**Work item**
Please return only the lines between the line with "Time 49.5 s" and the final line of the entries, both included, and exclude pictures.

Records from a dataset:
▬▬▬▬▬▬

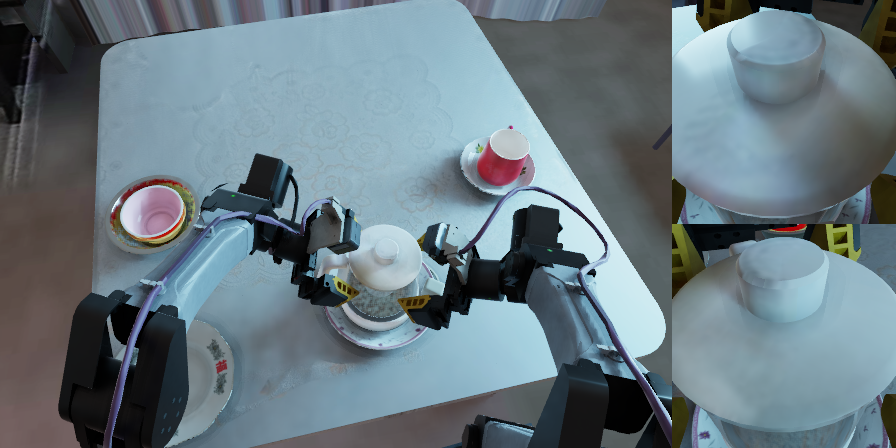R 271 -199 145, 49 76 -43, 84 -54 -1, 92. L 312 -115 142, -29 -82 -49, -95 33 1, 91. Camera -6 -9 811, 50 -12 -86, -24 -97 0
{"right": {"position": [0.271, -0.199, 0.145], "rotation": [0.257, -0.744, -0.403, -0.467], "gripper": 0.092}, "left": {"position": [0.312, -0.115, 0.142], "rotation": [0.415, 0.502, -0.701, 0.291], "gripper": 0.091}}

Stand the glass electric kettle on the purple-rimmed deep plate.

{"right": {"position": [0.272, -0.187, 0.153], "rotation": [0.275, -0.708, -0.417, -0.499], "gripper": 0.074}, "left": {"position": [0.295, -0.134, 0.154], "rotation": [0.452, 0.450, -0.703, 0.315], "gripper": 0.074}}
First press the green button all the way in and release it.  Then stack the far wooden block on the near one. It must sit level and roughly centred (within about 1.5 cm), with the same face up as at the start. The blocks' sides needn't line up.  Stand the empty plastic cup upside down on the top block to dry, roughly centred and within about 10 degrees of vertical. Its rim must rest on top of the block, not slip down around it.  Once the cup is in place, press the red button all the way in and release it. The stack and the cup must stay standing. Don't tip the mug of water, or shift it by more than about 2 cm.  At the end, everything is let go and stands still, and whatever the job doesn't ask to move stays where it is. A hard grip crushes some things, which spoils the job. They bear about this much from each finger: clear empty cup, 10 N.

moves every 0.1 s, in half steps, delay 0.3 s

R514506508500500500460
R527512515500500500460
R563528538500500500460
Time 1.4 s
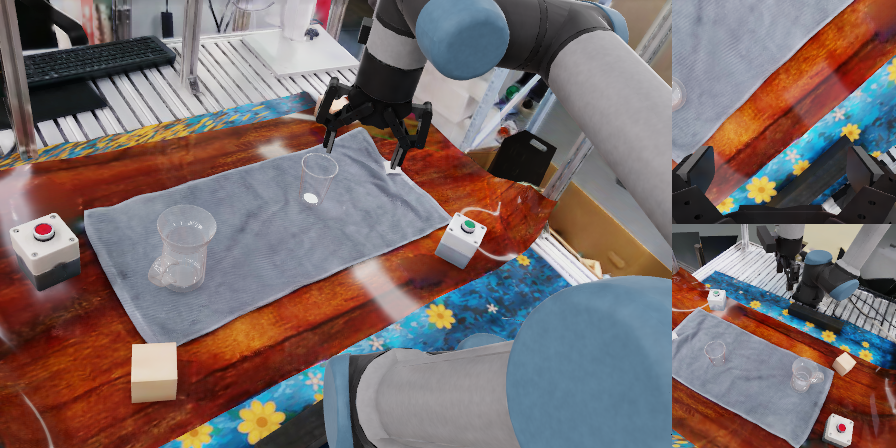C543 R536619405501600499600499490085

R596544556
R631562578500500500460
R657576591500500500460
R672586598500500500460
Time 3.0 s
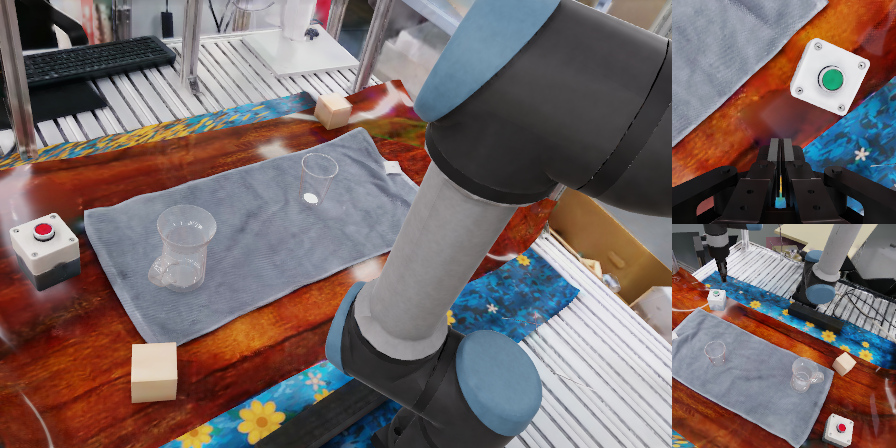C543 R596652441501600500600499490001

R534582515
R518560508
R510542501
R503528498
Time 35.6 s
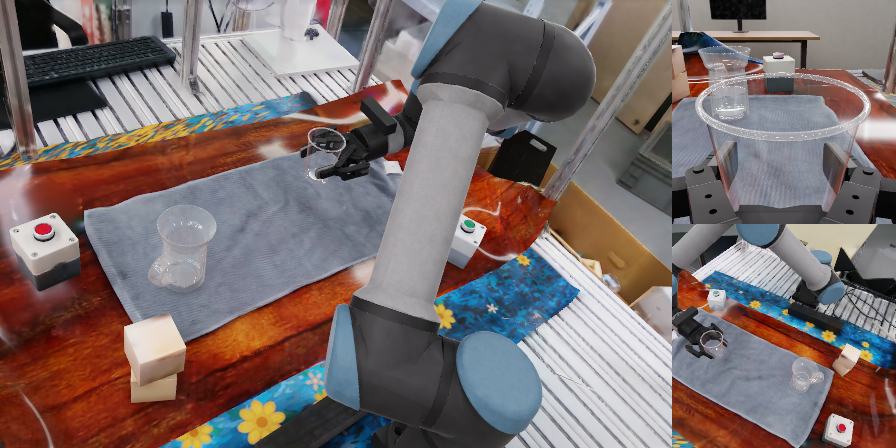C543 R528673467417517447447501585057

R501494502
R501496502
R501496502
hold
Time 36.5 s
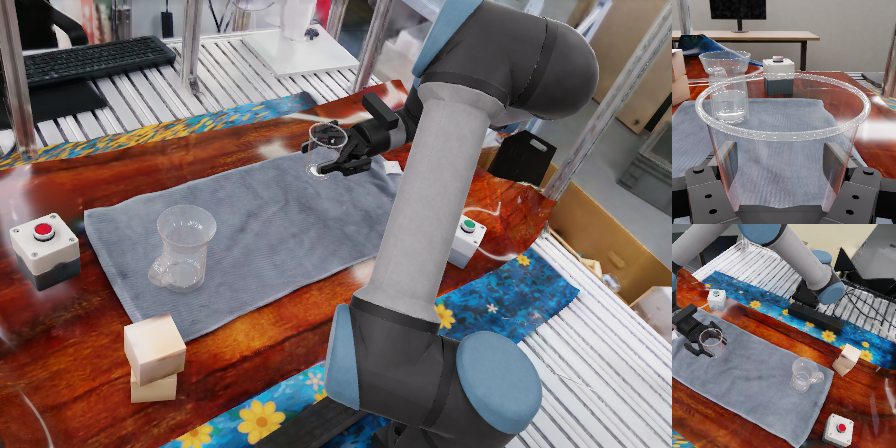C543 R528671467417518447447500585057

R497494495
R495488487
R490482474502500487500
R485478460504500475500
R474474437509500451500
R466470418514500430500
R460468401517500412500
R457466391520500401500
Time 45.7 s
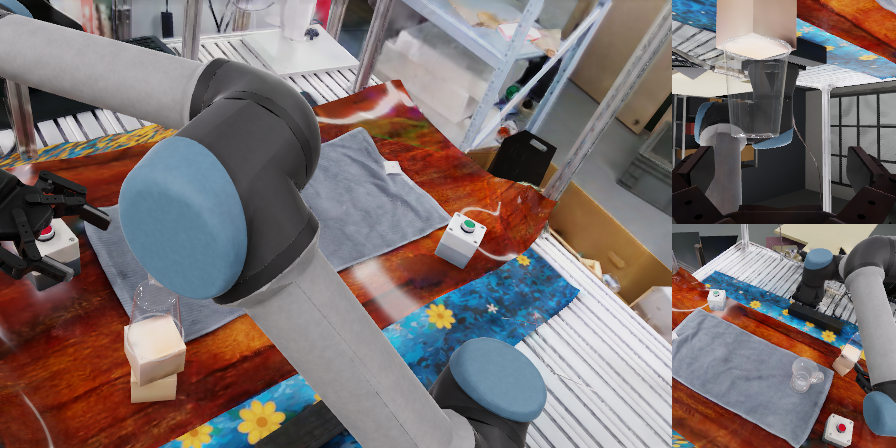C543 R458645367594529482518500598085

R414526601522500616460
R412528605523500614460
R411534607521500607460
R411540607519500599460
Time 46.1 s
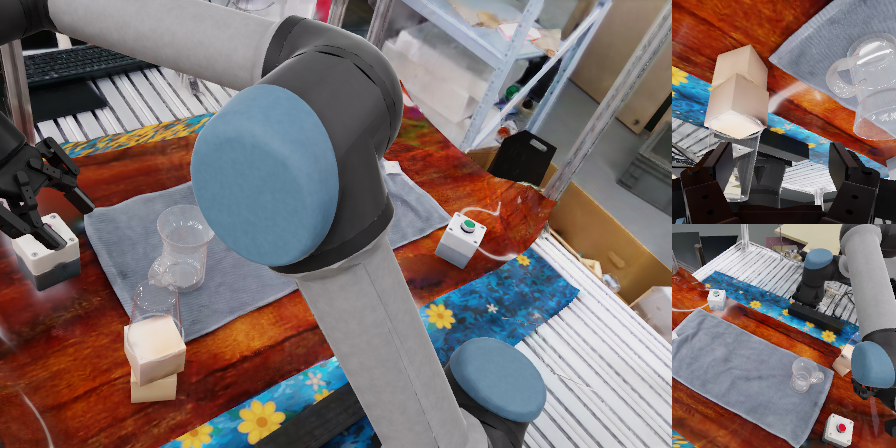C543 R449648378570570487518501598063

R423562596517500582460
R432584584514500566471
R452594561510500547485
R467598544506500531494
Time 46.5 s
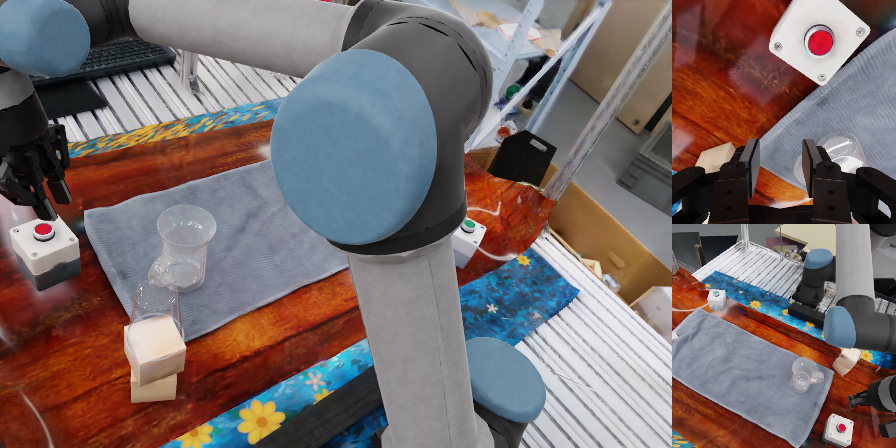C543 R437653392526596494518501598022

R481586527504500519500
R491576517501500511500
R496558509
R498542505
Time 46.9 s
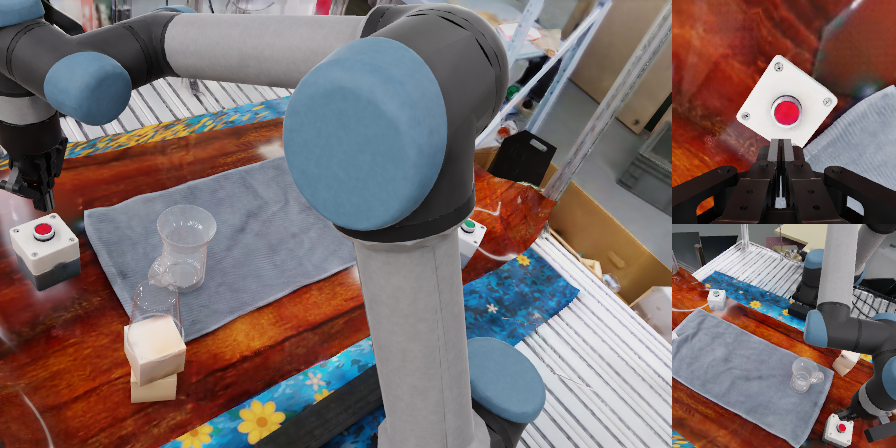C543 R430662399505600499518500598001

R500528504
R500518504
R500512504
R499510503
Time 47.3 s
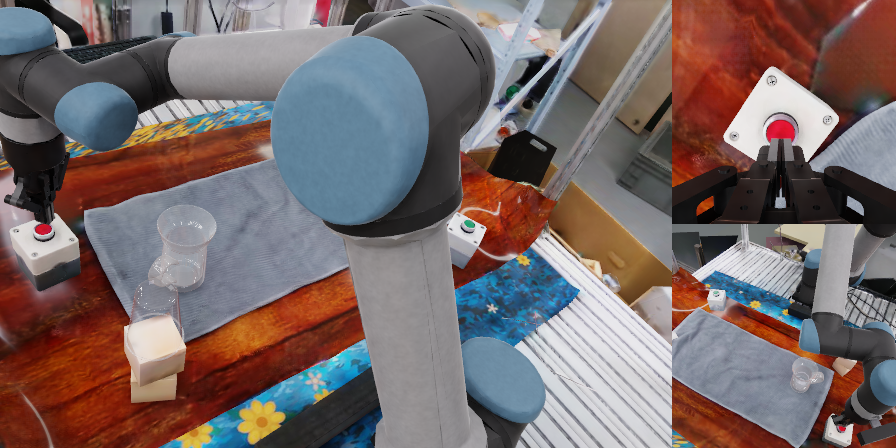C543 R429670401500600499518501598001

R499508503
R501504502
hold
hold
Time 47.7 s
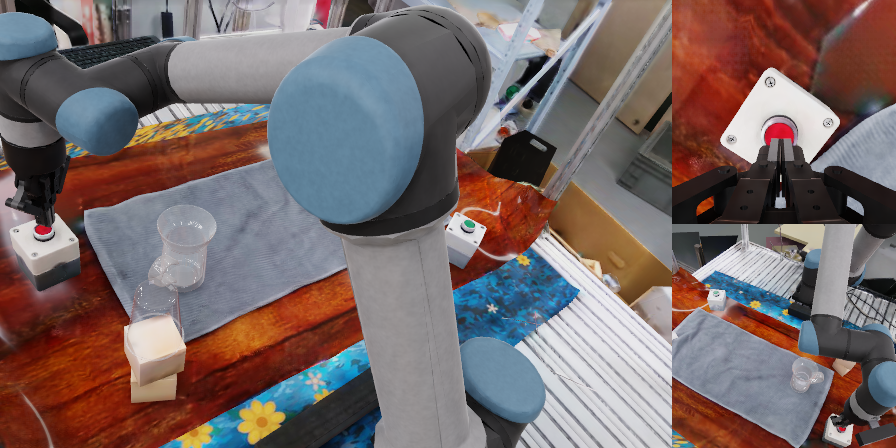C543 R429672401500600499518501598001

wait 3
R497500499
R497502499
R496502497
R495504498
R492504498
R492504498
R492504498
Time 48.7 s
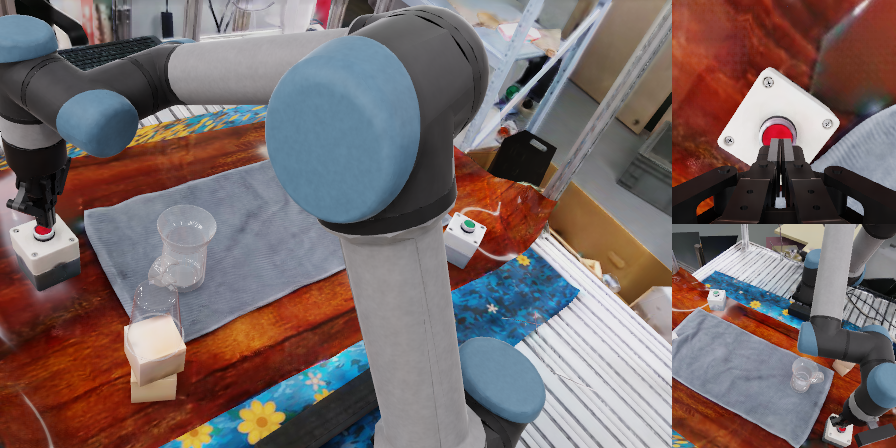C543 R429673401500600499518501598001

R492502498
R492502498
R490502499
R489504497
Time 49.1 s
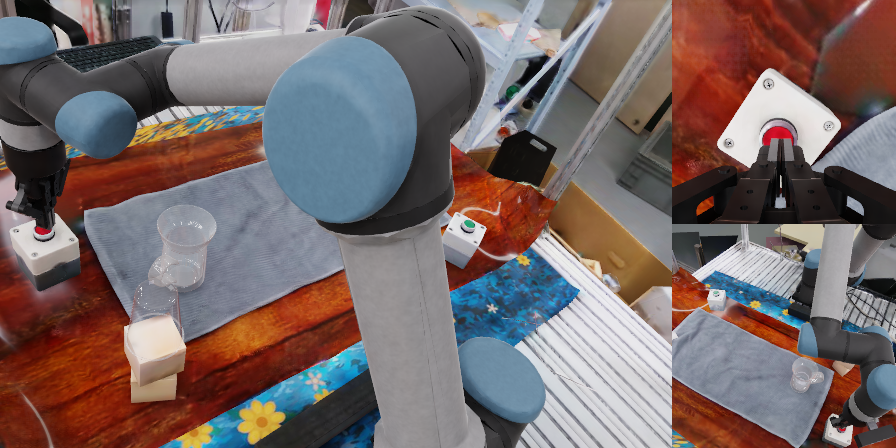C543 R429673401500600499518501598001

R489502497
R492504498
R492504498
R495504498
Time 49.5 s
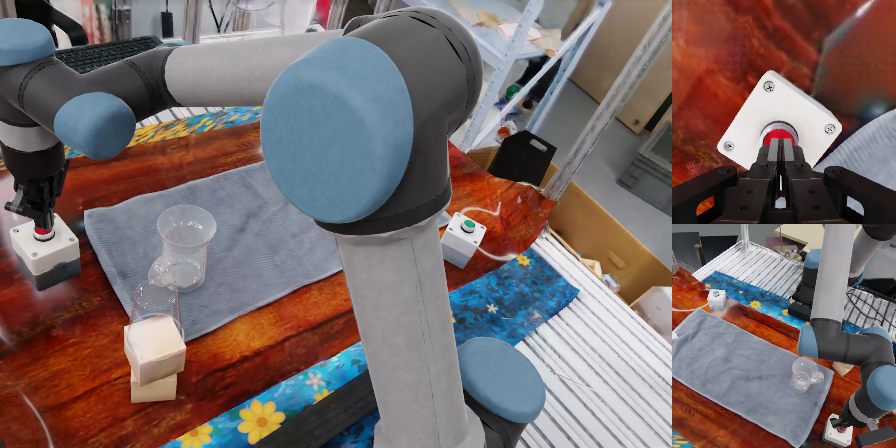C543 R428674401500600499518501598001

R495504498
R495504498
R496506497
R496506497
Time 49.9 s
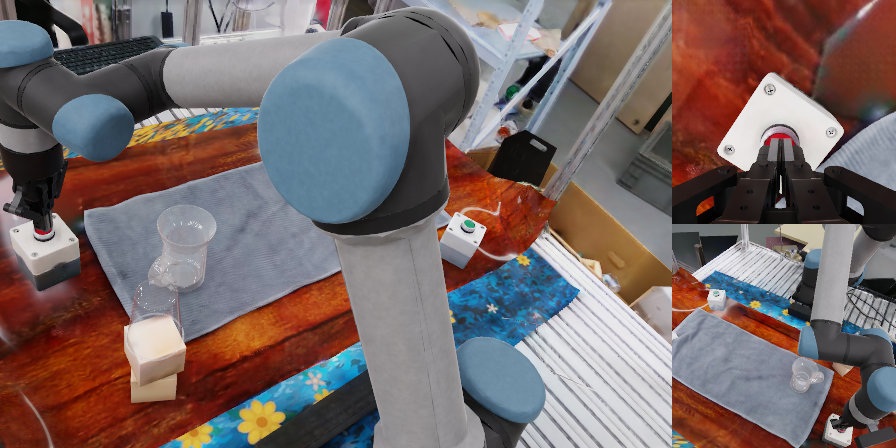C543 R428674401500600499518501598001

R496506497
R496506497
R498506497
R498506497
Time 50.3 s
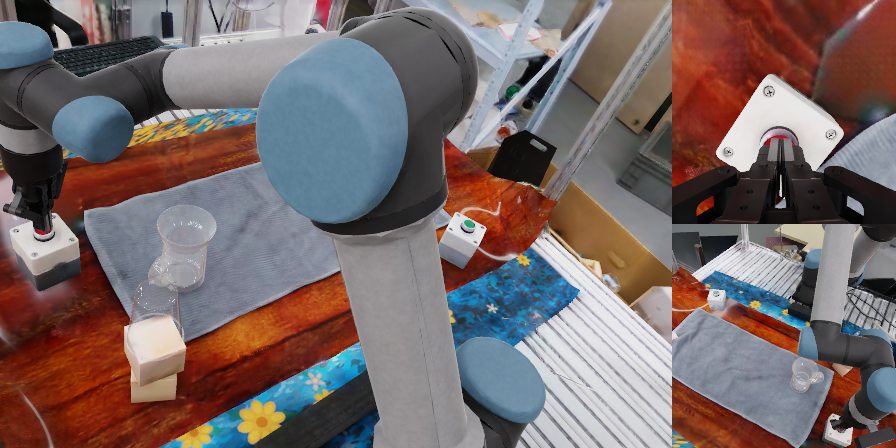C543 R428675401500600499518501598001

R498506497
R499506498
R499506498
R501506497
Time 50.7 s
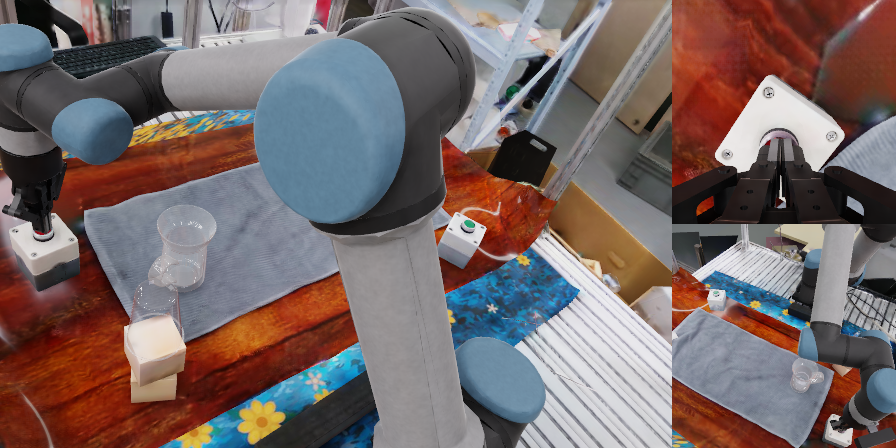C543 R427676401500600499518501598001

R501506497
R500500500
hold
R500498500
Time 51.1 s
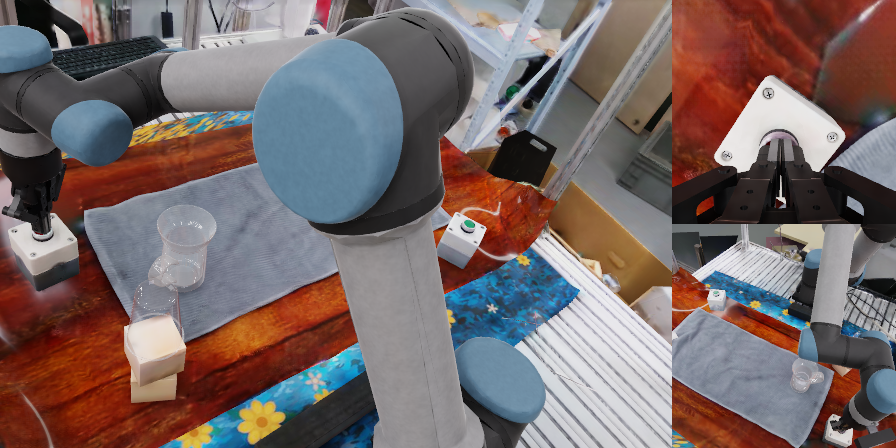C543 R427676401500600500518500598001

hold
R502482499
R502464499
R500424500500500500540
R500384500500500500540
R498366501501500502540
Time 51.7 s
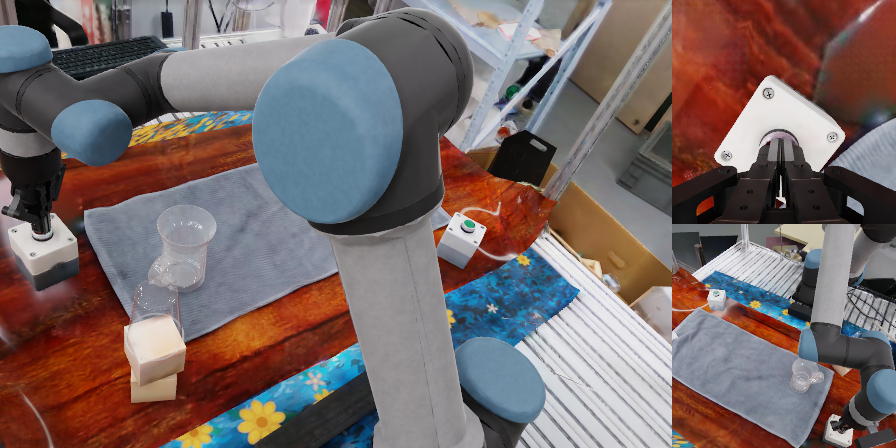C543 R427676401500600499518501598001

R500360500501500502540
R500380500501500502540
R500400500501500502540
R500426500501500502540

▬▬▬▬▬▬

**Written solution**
Time 49.5 s
C543 R428674401500600499518501598001

R495504498
R495504498
R496506497
R496506497
Time 49.9 s
C543 R428674401500600499518501598001

R496506497
R496506497
R498506497
R498506497
Time 50.3 s
C543 R428675401500600499518501598001

R498506497
R499506498
R499506498
R501506497
Time 50.7 s
C543 R427676401500600499518501598001

R501506497
R500500500
hold
R500498500
Time 51.1 s
C543 R427676401500600500518500598001

hold
R502482499
R502464499
R500424500500500500540
R500384500500500500540
R498366501501500502540
Time 51.7 s
C543 R427676401500600499518501598001

R500360500501500502540
R500380500501500502540
R500400500501500502540
R500426500501500502540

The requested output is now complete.